Recent advances in neural networks (NN) and machine learning (ML) algorithms have been beneficial in expediting labour-intensive nematode research. In this paper, the authors assessing nematode behaviour, use a high throughput screen called C. elegans Snapshot Analysis Platform (CeSnAP) which enables researchers to go beyond subjective scoring and obtain a more reliable data analysis.

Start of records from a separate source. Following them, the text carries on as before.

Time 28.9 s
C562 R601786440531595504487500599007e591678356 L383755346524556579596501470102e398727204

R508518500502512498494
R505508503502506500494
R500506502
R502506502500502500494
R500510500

The authors discovered a novel link between branched-chain amino acid transferase 1 (BCAT1) and Parkinson’s Disease (PD) as the RNAi knockdown of neuronal bcat-1 in C. elegans causes abnormal age dependant spasm-like ‘curling’ behaviour. Using CeSnAP, the authors performed high-throughput curling analysis of a total of 17,000 worms in order to identify drugs that ameliorate PD-like motor dysfunction. They found that enasidenib, ethosuximide, metformin, and nitisinone are promising candidates for PD.
This study is an example of the increasing trend towards employing neural networks and machine learning in nematode research and how beneficial it can be to effeciently collect and analyze large amounts of data.
Sohrabi, S., Mor, D. E., Kaletsky, R., Keyes, W., & Murphy, C. T. (2021). High-throughput behavioral screen in C. elegans reveals Parkinson’s disease drug candidates. Communications biology, 4(1), 1-9.